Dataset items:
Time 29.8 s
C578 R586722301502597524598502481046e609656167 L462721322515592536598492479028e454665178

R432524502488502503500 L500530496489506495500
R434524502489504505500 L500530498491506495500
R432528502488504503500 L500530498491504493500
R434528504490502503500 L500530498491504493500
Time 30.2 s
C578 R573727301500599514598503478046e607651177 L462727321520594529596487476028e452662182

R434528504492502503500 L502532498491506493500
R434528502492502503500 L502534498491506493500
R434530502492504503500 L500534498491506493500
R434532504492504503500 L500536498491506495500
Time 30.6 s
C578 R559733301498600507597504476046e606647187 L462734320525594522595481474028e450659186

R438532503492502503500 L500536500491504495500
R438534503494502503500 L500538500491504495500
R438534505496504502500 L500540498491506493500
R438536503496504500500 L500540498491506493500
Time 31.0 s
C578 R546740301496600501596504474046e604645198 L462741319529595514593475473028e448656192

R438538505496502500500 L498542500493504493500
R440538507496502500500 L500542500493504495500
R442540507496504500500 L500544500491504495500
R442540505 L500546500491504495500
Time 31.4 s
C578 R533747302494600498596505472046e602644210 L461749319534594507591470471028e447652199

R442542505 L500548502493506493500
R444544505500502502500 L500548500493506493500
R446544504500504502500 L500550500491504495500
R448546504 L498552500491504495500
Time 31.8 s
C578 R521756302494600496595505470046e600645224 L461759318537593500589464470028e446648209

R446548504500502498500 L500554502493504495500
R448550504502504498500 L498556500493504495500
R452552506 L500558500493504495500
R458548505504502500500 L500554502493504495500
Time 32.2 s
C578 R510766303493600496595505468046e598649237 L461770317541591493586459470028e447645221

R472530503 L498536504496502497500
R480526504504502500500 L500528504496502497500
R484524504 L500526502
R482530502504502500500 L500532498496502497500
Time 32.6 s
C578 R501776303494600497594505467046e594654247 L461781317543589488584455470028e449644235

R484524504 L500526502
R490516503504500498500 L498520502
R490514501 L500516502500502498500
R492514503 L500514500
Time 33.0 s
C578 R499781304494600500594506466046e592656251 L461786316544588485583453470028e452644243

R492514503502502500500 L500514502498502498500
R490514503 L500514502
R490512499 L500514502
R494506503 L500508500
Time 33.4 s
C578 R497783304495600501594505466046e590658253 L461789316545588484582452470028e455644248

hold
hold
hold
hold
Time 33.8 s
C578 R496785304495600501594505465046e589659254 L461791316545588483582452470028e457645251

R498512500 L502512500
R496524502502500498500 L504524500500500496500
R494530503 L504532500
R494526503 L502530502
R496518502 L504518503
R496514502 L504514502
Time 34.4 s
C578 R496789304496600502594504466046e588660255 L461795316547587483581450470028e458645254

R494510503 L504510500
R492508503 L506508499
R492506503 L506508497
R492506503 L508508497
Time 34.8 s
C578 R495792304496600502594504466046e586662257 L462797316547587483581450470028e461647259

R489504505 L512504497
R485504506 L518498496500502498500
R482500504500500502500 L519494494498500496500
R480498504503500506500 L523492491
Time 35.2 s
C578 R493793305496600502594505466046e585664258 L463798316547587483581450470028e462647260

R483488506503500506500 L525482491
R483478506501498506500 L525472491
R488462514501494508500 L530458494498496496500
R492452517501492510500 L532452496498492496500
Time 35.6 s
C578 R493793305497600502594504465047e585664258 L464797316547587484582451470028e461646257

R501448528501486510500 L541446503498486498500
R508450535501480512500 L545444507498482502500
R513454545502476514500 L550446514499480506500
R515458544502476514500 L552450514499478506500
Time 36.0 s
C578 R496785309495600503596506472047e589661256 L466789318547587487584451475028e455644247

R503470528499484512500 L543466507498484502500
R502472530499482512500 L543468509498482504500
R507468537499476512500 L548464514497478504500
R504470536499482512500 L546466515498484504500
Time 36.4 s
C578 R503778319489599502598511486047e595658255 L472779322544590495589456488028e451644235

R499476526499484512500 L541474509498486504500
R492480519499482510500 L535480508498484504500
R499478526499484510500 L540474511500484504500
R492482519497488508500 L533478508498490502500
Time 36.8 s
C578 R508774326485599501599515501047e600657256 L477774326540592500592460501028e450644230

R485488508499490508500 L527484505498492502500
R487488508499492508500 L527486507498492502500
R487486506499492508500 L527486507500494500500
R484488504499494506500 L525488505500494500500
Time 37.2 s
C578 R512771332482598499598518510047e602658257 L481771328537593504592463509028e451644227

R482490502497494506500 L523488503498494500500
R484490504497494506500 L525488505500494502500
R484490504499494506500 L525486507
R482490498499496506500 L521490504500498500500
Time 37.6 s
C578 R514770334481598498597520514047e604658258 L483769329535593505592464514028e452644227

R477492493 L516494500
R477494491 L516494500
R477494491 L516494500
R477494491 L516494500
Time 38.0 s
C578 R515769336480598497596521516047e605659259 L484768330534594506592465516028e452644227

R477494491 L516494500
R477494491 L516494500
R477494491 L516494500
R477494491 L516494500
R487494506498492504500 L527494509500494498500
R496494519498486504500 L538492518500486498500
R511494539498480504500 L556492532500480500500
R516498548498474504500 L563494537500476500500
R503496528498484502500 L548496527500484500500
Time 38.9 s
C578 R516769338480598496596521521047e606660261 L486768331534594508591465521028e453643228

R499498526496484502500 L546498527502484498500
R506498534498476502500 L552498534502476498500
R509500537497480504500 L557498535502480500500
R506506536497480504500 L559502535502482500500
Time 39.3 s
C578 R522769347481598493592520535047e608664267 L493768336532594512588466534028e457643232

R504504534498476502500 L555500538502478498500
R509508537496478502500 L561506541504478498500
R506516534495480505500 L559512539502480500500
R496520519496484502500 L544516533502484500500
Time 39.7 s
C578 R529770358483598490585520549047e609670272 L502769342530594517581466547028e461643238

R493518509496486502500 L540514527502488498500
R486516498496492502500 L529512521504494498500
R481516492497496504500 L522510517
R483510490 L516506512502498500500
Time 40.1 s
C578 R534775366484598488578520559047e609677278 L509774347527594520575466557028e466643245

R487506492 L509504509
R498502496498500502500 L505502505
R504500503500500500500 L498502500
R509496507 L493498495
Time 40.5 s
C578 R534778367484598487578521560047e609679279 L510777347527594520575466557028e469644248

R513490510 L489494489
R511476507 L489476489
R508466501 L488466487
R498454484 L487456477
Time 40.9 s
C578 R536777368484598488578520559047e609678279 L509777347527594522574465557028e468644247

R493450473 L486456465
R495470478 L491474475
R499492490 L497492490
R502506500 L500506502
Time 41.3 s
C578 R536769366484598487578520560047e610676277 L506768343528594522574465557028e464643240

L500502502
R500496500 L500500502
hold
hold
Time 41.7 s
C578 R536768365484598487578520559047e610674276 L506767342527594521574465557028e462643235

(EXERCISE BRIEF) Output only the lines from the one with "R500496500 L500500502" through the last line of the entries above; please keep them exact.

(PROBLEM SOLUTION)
R500496500 L500500502
hold
hold
Time 41.7 s
C578 R536768365484598487578520559047e610674276 L506767342527594521574465557028e462643235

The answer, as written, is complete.